A project that large is unlikely. So assume a project only a quarter that size, and compare that to what a 130,000-square-foot supermarket using 40% of the site would produce—about 200 permanent jobs and $320,000 in annual property taxes.
Jim Gallagher, a transportation planner and Steering Committee member, raises another interesting concern. “As a taxpayer, I don’t see how this helps me. Two supermarkets within a mile means one of them will fail. Either this one or the Stop and Shop would not be in operation within a few years, so the taxes collected would be the same. A supermarket on Winter Hill might be successful, but here just seems redundant.”
Aldermen Jack Connolly and Bill Roche submitted the proposed amendment in behalf of Federal Realty Investment Trust (FRIT) who own Assembly Square Marketplace and are now building four well-designed multistory buildings in a well-designed urban fabric, across the parking lot from the Marketplace
They have signed a purchase and sale agreement for the IKEA property, the parcel in question. Neither FRIT, nor the commercial real estate market, is ready to build the dense development the property is zoned for. So FRIT would need a source of revenue to service their mortgage debt. Rent from a big-box supermarket lease would be a big help.
Ms. Reisner, Mr. Gallagher, and many others believe that a grocery store that would serve the Square’s future residents would be a worthwhile contribution to the emerging neighborhood. But squandering the IKEA property’s potential on a one-story supermarket and parking lot is not in the city’s best interest. That’s why it’s illegal.
Advocates have suggested a multistory supermarket design, like the Star Market in Cambridge’s University, as part of a larger structure.

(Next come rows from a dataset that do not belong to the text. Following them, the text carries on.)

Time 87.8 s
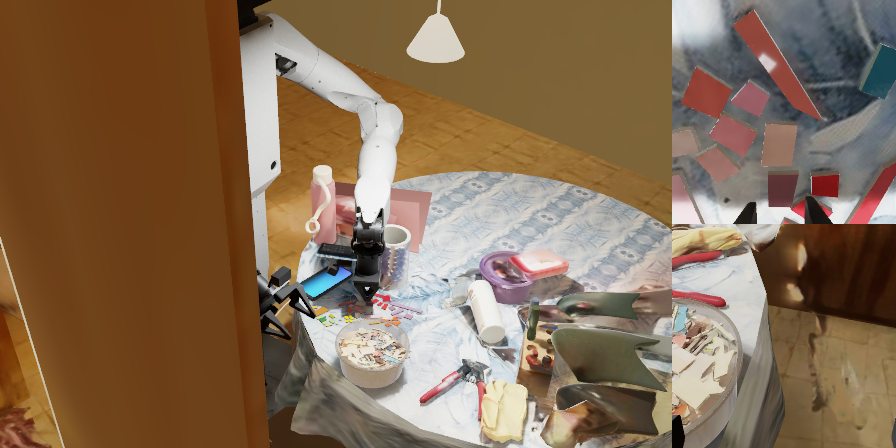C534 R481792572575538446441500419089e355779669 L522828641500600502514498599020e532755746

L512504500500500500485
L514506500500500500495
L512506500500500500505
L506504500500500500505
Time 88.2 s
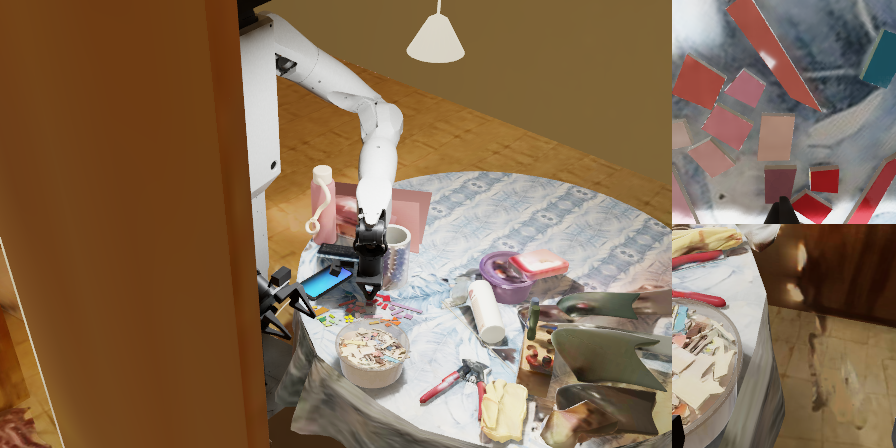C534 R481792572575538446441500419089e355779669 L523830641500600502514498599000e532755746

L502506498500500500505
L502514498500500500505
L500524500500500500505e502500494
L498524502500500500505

FRIT rejects this approach.
I can’t feel angry towards them. I like all the people that I know at FRIT. They are friendly, honest, forthright, and have complied with all the city’s and state’s legal requirements. But I understand that, by law, their primary obligation is to maximize return on their shareholders’ investment, and they are fulfilling their obligation admirably.
Our elected officials have other obligations that include our city’s fiscal health and its citizens’ wellbeing. I believe that approving the Zoning Ordinance amendment would betray those obligations.
Nor do I think that ‘Villens who advocate for wise development are the only ones who would feel betrayed. The Commonwealth, federal government, and MBTA have invested tens of millions of dollars to support high-density development at Assembly Square.
As Steering Committee member Wig Zamore testified to the Planning Board, “If we put a single story grocer next to the state’s first new subway stop in a generation, why would any future governor invest in Somerville? And why should our citizens continue to have faith in their future?”